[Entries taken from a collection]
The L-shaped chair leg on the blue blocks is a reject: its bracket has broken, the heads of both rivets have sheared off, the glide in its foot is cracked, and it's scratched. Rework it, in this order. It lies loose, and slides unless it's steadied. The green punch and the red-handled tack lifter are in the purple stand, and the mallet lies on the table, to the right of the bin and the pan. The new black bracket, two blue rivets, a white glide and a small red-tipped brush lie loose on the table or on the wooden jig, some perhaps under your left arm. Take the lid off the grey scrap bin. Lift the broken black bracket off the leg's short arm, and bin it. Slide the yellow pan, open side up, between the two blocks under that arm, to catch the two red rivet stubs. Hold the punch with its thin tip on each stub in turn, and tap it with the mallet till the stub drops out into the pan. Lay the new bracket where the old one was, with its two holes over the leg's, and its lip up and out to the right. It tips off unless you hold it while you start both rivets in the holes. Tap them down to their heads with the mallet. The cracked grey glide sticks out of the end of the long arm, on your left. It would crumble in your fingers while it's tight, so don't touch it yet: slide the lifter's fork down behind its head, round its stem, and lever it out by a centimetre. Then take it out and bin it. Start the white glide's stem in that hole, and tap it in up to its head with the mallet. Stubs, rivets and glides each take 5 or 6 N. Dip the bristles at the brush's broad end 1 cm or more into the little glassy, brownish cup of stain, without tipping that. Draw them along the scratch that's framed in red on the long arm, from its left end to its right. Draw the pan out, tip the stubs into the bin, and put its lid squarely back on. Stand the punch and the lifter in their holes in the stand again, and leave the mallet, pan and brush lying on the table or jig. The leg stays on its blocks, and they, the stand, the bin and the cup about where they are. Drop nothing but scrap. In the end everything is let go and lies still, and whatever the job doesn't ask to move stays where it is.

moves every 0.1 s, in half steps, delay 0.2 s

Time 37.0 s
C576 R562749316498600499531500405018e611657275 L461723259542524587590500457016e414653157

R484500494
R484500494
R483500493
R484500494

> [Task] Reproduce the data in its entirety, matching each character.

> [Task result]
The L-shaped chair leg on the blue blocks is a reject: its bracket has broken, the heads of both rivets have sheared off, the glide in its foot is cracked, and it's scratched. Rework it, in this order. It lies loose, and slides unless it's steadied. The green punch and the red-handled tack lifter are in the purple stand, and the mallet lies on the table, to the right of the bin and the pan. The new black bracket, two blue rivets, a white glide and a small red-tipped brush lie loose on the table or on the wooden jig, some perhaps under your left arm. Take the lid off the grey scrap bin. Lift the broken black bracket off the leg's short arm, and bin it. Slide the yellow pan, open side up, between the two blocks under that arm, to catch the two red rivet stubs. Hold the punch with its thin tip on each stub in turn, and tap it with the mallet till the stub drops out into the pan. Lay the new bracket where the old one was, with its two holes over the leg's, and its lip up and out to the right. It tips off unless you hold it while you start both rivets in the holes. Tap them down to their heads with the mallet. The cracked grey glide sticks out of the end of the long arm, on your left. It would crumble in your fingers while it's tight, so don't touch it yet: slide the lifter's fork down behind its head, round its stem, and lever it out by a centimetre. Then take it out and bin it. Start the white glide's stem in that hole, and tap it in up to its head with the mallet. Stubs, rivets and glides each take 5 or 6 N. Dip the bristles at the brush's broad end 1 cm or more into the little glassy, brownish cup of stain, without tipping that. Draw them along the scratch that's framed in red on the long arm, from its left end to its right. Draw the pan out, tip the stubs into the bin, and put its lid squarely back on. Stand the punch and the lifter in their holes in the stand again, and leave the mallet, pan and brush lying on the table or jig. The leg stays on its blocks, and they, the stand, the bin and the cup about where they are. Drop nothing but scrap. In the end everything is let go and lies still, and whatever the job doesn't ask to move stays where it is.

moves every 0.1 s, in half steps, delay 0.2 s

Time 37.0 s
C576 R562749316498600499531500405018e611657275 L461723259542524587590500457016e414653157

R484500494
R484500494
R483500493
R484500494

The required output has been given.